Council members and finance staff described specific efficiency and organizational actions they say narrowed the FY26 budget gap, including procurement consolidation identified by an Ernst & Young review, voluntary retirements and shifting some services from the general fund to enterprise funds.
Council Member Alcorn said the Ernst & Young review found procurement and organizational inefficiencies and recommended consolidations and category management; he said procurement consolidations and renegotiations were estimated to yield savings (Alcorn cited about $18 million tied to procurement consolidation and a management-savings line in the budget of about $17.175 million).
Paula Lichampanet explained that several departments were asked to reduce their budgets, that more than 1,000 employees citywide accepted voluntary retirement packages (employees outside police and fire were offered three months' pay), and that some functions — including code enforcement and 311 customer service — are being paid for out of enterprise funds such as water and drainage to reduce pressure on the general fund.
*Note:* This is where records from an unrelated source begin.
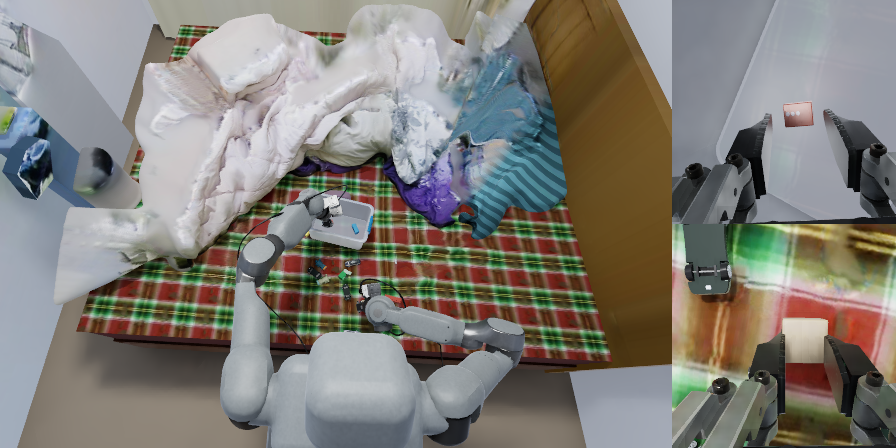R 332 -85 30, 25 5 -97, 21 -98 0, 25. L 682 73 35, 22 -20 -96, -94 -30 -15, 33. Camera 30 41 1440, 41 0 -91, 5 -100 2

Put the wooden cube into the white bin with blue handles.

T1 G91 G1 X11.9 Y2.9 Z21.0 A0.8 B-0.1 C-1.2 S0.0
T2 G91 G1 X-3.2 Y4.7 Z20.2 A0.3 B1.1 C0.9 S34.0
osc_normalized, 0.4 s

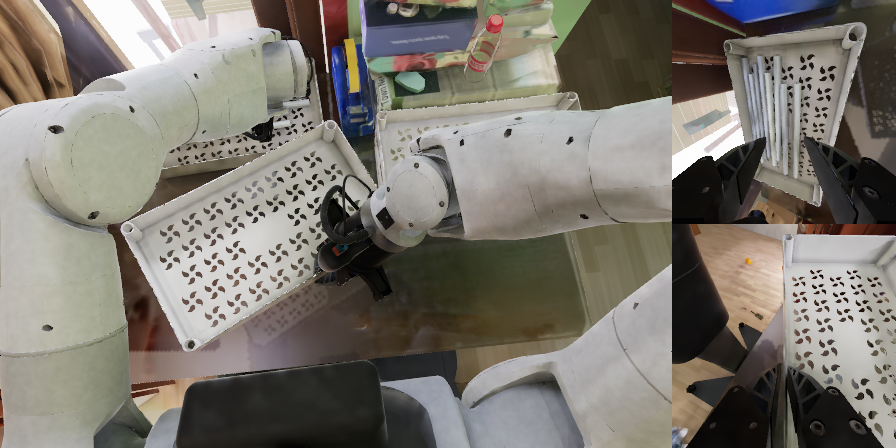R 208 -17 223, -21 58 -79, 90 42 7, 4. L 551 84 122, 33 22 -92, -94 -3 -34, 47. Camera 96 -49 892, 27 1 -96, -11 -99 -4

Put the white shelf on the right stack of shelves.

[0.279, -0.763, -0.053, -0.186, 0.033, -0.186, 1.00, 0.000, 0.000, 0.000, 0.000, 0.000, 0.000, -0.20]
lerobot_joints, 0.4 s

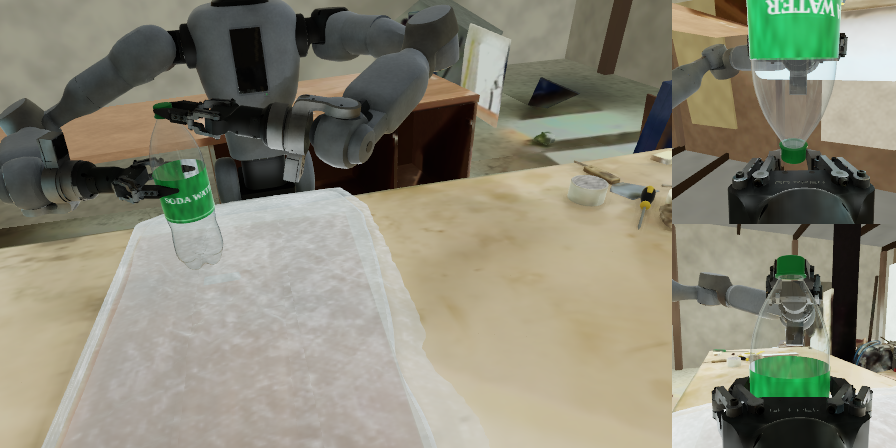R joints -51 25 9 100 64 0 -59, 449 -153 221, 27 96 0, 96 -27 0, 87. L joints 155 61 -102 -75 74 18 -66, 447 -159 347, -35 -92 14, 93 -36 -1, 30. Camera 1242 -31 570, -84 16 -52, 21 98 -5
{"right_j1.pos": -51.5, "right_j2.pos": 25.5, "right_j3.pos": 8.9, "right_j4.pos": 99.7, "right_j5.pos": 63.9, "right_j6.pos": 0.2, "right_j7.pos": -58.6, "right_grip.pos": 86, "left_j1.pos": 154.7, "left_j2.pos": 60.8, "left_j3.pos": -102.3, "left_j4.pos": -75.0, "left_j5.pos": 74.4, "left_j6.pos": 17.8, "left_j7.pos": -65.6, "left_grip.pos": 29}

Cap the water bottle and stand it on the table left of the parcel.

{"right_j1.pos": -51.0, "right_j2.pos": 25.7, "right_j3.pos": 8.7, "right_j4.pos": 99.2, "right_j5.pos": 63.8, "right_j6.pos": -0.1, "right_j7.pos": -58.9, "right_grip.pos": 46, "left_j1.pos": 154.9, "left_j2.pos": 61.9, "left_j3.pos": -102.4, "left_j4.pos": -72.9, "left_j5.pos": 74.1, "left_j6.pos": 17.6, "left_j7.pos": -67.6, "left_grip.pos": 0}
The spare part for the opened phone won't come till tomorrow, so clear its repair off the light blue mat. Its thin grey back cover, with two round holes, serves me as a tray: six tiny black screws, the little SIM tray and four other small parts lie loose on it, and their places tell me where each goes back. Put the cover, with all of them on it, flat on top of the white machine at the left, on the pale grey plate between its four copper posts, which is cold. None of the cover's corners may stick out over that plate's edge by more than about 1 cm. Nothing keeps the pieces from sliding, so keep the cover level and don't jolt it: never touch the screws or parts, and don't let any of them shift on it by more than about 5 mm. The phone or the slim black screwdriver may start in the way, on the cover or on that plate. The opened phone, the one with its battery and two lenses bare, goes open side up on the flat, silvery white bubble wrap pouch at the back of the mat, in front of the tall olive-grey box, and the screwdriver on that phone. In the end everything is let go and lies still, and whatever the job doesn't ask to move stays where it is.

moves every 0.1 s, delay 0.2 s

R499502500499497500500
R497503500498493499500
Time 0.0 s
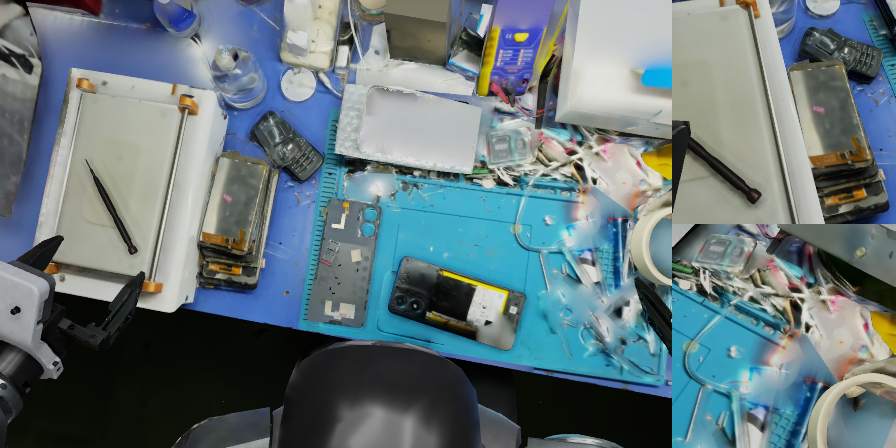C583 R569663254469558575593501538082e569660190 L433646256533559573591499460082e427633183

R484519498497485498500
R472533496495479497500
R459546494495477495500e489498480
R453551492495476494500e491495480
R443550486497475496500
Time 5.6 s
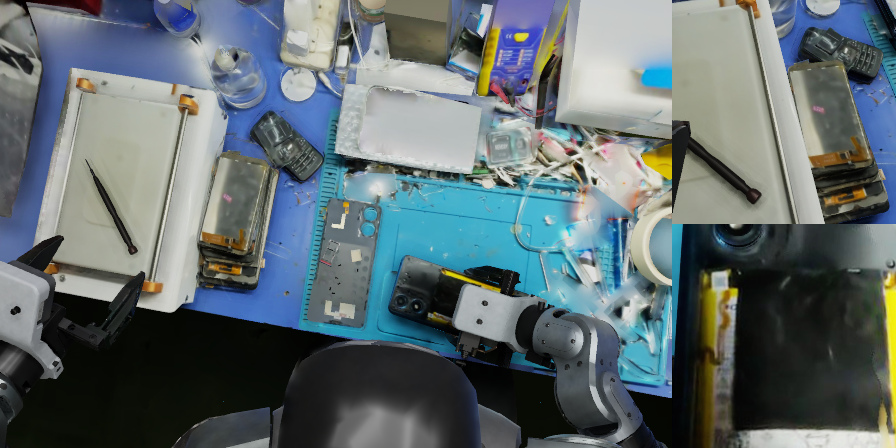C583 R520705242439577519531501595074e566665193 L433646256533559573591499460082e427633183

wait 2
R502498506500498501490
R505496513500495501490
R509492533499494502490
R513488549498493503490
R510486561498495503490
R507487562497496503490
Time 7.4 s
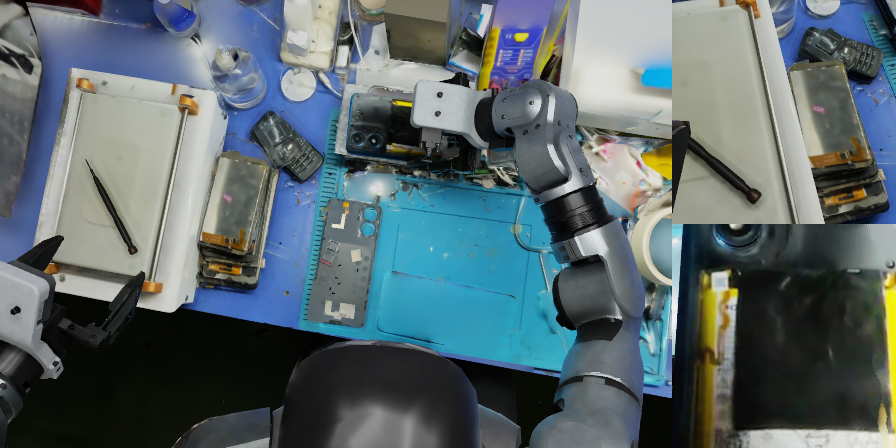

Officials said some savings are immediate (for example, lower payroll after retirements and elimination of vacancy lines) while other savings tied to restructuring and procurement will be realized over time. Lichampanet said the budget includes $70 million in expenditure savings from retiree savings, pension adjustments, streetlight and signal electric savings, OPEB trust implementation and various consolidations.
Officials at the town hall also said Metro is being asked to reimburse roughly $26 million for traffic enforcement and related costs, and that certain program transfers (for example, transfers tied to traffic enforcement) are part of the revenue adjustments included in the FY26 proposal.
Ending: City officials said the efficiency work will continue after budget adoption and that some savings assumed in the FY26 proposal will require implementation and monitoring.